The wear resistance mechanisms of molluscan shell surface topography lay in its rib morphology and coupled structure, which comprehensively controlled the trajectories and motion methods of the abrasive elements. The trajectories of the abrasive elements are shown in Figure 13. Each rib effectively broke the continuous sliding state of the abrasives through the application of different pressures between the windward and leeward sides, generating vortices in the channels between the ribs that changed the motion of the abrasives from sliding to rolling (Figures 13(a)-13(b)). The abrasive elements that passed through the model were divided into two directions: downstream and perpendicular. In the downstream flow directional condition, vortices formed between the ribs like “rolling bearings” and triggered “sand particle cushions,” which changed the contact form and motion state between the abrasives and the model surface. This created a “scrolling” effect that significantly reduced the frictional resistance, markedly improving the wear-resisting performance. In the perpendicular to the flow directional condition, the ribs acted as guiding devices directing the abrasive scrolling while the wall shell stress was very low (Figure 10). Combining the “scrolling” and “direct” effects imbued the two models with good antiwear capabilities.

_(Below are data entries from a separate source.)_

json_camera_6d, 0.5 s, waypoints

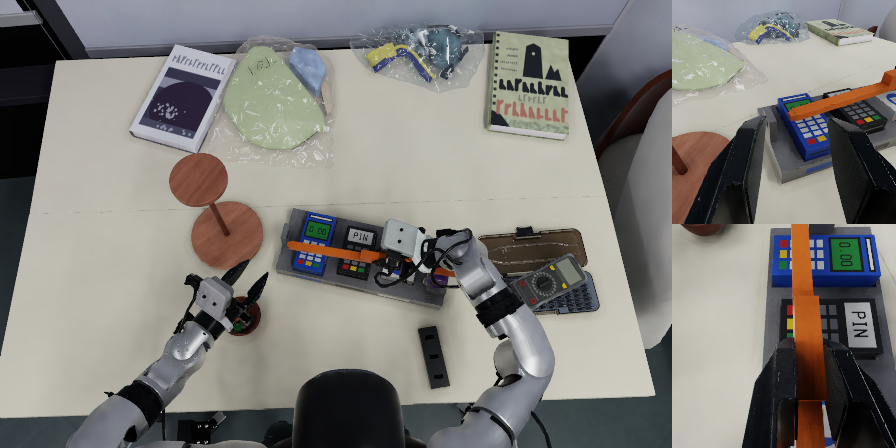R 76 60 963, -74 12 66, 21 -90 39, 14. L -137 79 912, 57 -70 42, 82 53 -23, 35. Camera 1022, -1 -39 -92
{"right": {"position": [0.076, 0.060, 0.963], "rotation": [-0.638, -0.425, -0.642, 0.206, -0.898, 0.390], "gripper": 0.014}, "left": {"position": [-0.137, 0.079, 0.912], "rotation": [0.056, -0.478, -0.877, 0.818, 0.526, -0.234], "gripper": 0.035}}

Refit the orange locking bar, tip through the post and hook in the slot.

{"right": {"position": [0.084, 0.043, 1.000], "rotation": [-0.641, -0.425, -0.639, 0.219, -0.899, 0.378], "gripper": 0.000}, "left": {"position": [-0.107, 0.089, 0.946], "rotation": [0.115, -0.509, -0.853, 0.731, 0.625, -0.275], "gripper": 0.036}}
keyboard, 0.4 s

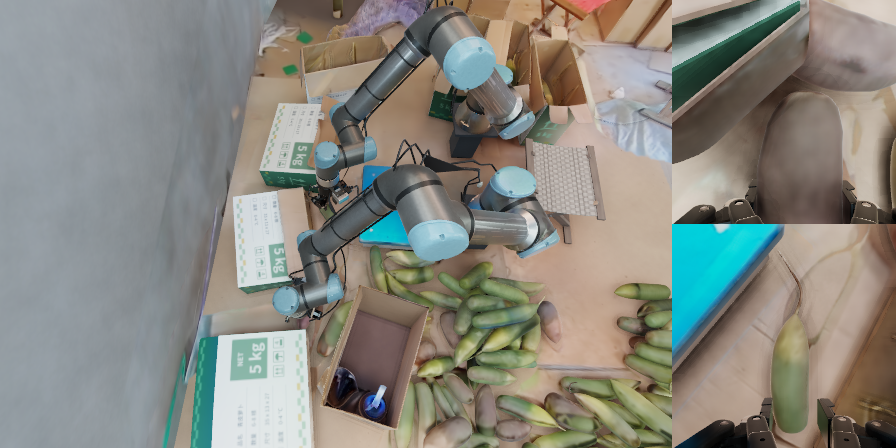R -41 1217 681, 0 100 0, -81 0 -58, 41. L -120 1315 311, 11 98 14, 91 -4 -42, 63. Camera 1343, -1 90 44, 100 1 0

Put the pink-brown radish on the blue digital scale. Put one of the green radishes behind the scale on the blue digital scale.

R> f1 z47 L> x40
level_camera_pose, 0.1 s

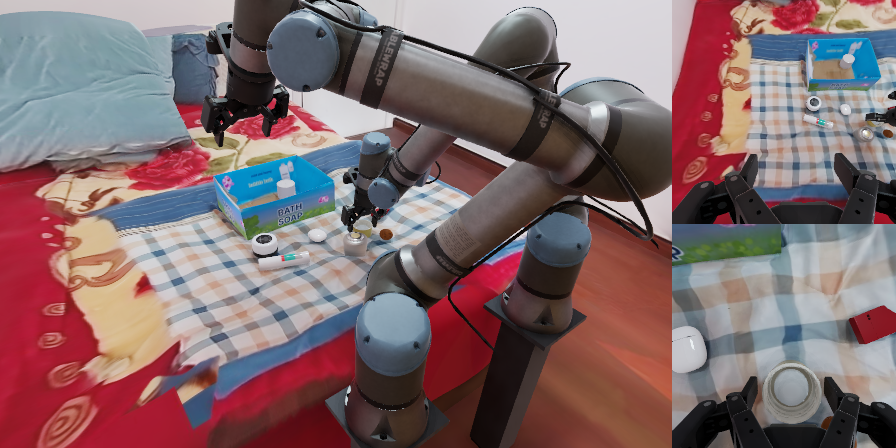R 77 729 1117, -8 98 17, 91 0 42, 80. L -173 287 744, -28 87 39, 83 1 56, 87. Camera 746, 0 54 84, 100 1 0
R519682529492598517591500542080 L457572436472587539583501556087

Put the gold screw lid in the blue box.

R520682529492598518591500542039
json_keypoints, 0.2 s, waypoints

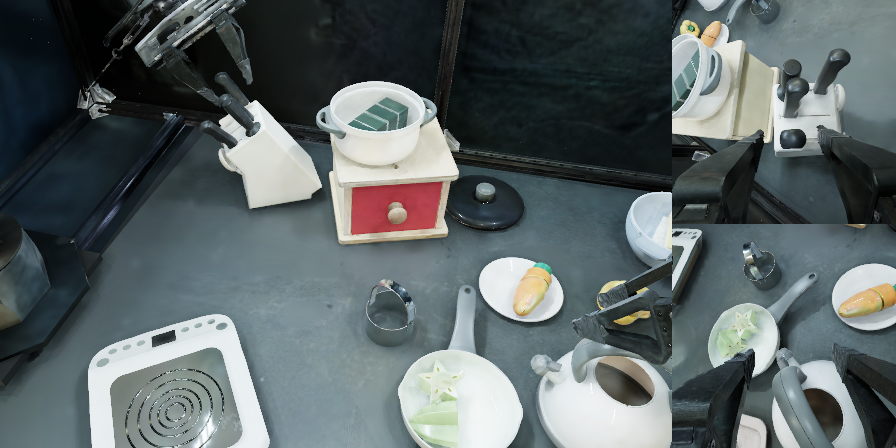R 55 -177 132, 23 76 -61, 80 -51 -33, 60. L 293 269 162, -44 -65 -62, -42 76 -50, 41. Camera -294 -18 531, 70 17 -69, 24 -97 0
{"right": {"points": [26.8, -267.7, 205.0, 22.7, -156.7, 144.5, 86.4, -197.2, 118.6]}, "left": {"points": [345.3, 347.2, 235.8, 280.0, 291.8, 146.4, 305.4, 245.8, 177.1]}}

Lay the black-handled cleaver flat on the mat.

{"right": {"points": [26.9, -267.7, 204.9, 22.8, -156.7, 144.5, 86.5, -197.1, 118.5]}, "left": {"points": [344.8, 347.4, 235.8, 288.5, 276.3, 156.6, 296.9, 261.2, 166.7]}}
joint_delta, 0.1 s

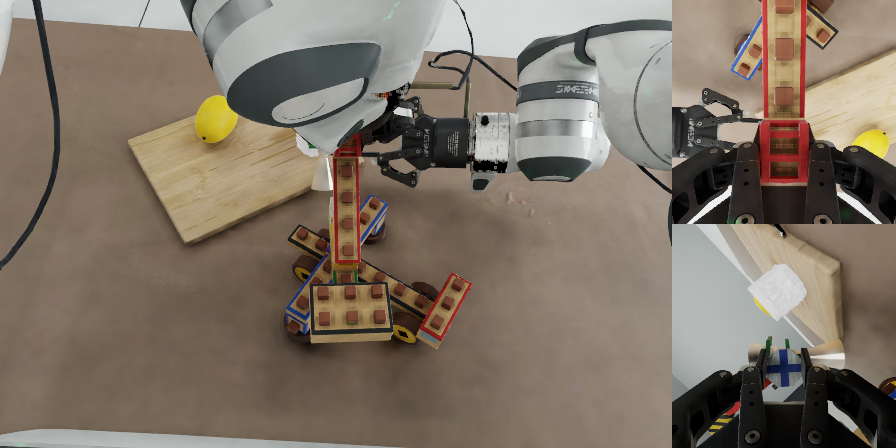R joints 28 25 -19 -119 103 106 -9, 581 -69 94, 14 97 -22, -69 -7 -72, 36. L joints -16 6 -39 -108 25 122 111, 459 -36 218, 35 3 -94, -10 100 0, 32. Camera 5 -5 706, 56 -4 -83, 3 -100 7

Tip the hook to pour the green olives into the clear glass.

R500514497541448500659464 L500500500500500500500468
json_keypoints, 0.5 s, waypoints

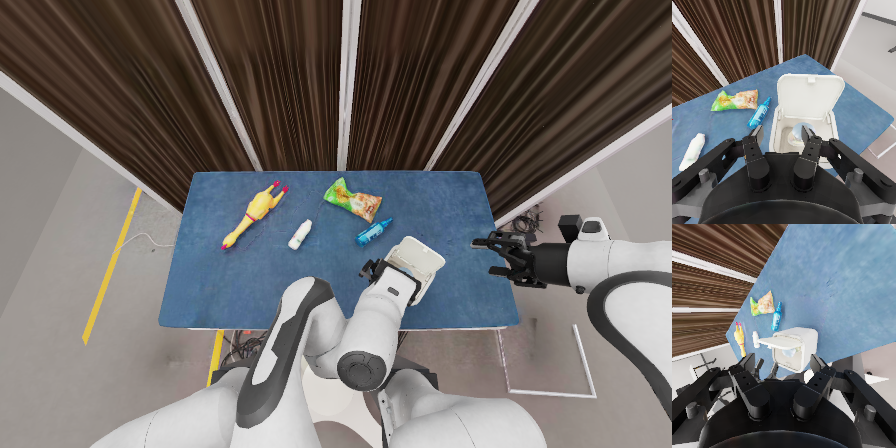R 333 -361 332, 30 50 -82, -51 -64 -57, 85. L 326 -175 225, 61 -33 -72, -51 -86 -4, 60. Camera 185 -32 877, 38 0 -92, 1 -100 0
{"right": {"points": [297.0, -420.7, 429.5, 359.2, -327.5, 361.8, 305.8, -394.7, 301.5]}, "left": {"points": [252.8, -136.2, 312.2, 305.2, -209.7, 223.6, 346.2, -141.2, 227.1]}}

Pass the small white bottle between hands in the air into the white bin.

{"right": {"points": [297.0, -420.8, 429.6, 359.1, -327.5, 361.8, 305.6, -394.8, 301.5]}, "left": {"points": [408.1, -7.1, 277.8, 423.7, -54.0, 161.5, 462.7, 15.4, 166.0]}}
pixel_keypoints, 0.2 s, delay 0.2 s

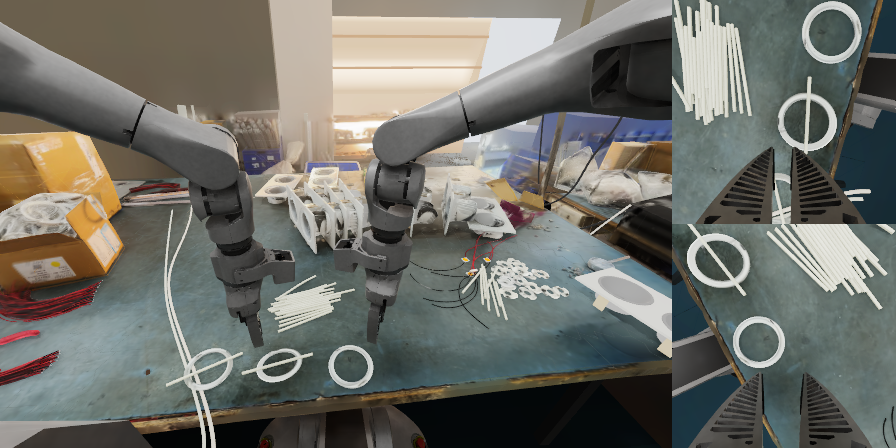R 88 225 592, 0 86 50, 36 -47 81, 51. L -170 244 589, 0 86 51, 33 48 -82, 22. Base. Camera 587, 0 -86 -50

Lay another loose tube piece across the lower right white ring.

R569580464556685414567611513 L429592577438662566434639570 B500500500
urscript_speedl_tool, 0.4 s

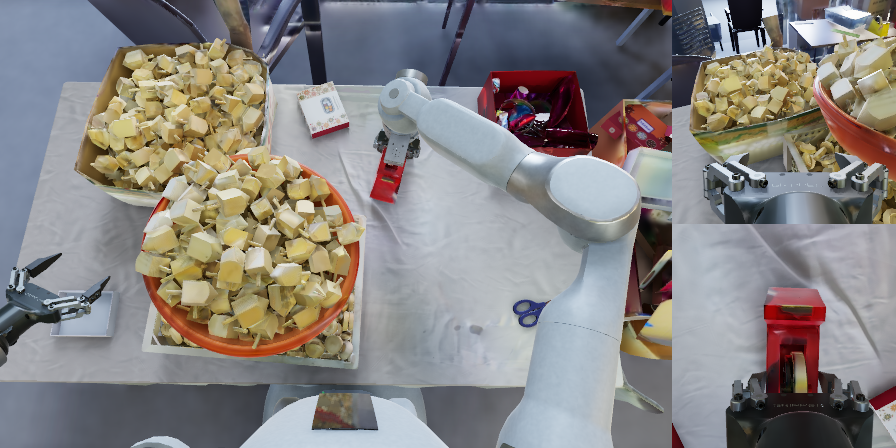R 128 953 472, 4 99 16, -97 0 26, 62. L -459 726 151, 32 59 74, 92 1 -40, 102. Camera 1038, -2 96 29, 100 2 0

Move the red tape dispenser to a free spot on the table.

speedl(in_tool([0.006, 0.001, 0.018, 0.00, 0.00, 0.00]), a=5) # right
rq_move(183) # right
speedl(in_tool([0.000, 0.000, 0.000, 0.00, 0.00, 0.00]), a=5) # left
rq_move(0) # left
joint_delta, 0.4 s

Although both models have good wear resistance characteristics, the degree of their antiwear capabilities differs. The above results suggest that the antiwear capabilities of the CSM were better than those of the RMM because the nodules on the ribs of the former changed the trajectories and motion of the abrasives (Figure 13(c)). The streamlines represented by blue and brown in Figure 12(c) refer to the abrasive trajectories passing over the tops and bottoms of the nodules, respectively. The smooth tops of the nodules prompted the abrasives to slide down and fall into the bottom of the nodules. They intervened in the abrasive flow passing through it (brown), reducing the shear stress (Table 6). However, this interference phenomenon was slightly hampered by the intensity of the vortices, which was obviously inadequate in the CSM (Figure 13(b)), so the “scrolling” effect between the ribs is decreased and the wall shear of the CSM between the ribs was higher than that in the RMM (Figure 10), but it did not affect the wear resistance properties of the whole model.

The experiments and simulations conducted in this study show that the surface topography of molluscan shells (Scapharca subcrenata) significantly influences their antiwear capabilities. The rib morphology and coupled structure redistribute the shear stress through changes in the trajectories and motion states of abrasive elements. Although both the RMM and CSM have predominant antiwear capabilities, the wear resistance characteristics of the latter are superior to those of the former. The CSM is more conductive to decreasing the impact velocity and energy of abrasive particles, which reduces the probability of microcrack generation, extension, and desquamation in the model. In a real-world environment, the friction sustained by Scapharca subcrenata’s left shell is greater than that experienced by its right shell. Thus, the coupled structure of the left shell is the result of extensive evolution.

Conflict of Interests

The authors declare that there is no conflict of interests regarding the publication of this paper.

Acknowledgments

The authors are grateful for grants received from the National Natural Science Foundation of China (Grant nos. 51105168 and 51205160), the High-Tech Industrialisation Demonstration Projects of Jilin Province (Grant no. jfggj20111084), and the Changchun Special Project of Major Scientific Research (Grant no. 13KG33).